Early Diagnosis and Hematopoietic Stem Cell Transplantation for IL10R Deficiency Leading to Very Early-Onset Inflammatory Bowel Disease Are Essential in Familial Cases

1Faculty of Medicine, Department of Pediatric Immunology, Ege University, Izmir, Turkey
2Department of Pediatric Allergy and Immunology Department, Dr. Behcet Uz Children Training and Research Hospital, Izmir, Turkey
3Research Center for Molecular Medicine of the Austrian Academy, Vienna, Austria

Received 25 May 2016; Accepted 11 August 2016

Academic Editor: Juan-Manuel Anaya

Copyright © 2016 Neslihan Edeer Karaca et al.

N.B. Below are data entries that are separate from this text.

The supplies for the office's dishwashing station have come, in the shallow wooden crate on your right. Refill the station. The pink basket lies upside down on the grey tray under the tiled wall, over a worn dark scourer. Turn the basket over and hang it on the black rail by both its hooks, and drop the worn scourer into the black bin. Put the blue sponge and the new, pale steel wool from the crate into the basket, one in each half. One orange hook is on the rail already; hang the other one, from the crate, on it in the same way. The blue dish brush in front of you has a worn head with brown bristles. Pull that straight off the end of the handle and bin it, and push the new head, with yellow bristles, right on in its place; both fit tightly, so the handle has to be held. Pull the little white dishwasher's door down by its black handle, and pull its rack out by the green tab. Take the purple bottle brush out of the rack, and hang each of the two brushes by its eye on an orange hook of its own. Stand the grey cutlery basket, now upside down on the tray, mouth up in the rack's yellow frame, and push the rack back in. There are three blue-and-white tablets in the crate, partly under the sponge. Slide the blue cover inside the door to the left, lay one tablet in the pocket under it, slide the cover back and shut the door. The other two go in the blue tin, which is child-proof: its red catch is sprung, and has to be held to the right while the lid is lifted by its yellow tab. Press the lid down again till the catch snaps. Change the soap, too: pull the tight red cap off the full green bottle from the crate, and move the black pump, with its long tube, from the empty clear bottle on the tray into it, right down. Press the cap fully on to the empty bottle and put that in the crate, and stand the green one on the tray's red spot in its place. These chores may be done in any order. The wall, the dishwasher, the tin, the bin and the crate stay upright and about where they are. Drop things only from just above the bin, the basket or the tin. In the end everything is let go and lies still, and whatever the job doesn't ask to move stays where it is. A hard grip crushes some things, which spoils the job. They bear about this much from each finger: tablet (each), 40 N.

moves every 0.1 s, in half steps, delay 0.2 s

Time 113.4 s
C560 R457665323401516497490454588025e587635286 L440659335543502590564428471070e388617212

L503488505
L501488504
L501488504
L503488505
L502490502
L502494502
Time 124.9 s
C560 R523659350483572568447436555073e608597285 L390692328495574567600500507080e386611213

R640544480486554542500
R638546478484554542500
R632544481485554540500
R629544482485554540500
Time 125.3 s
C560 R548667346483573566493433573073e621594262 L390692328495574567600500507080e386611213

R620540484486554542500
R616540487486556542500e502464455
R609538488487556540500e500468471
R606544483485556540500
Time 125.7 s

This is an open access article distributed under the Creative Commons Attribution License, which permits unrestricted use, distribution, and reproduction in any medium, provided the original work is properly cited.

Abstract

Alterations of immune homeostasis in the gut may result in development of inflammatory bowel disease. A five-month-old girl was referred for recurrent respiratory and genitourinary tract infections, sepsis in neonatal period, chronic diarrhea, perianal abscess, rectovaginal fistula, and hyperemic skin lesions. She was born to second-degree consanguineous, healthy parents. Her elder siblings were lost at 4 months of age due to sepsis and 1 year of age due to inflammatory bowel disease, respectively. Absolute neutrophil and lymphocyte counts, immunoglobulin levels, and lymphocyte subsets were normal ruling out severe congenital neutropenia and classic severe combined immunodeficiencies. Quantitative determination of oxidative burst was normal, excluding chronic granulomatous disease. Colonoscopy revealed granulation, ulceration, and pseudopolyps, compatible with colitis. Very early-onset colitis and perianal disease leading to fistula formation suggested probability of inherited deficiencies of IL-10 or IL-10 receptor. A mutation at position c.G477A in exon of the IL10RB gene, resulting in a stop codon at position p.W159X, was identified. The patient underwent myeloablative hematopoietic stem cell transplantation from full matched father at 11 months of age. Perianal lesions, chronic diarrhea, and recurrent infections resolved after transplantation. IL-10/IL-10R deficiencies must be considered in patients with early-onset enterocolitis.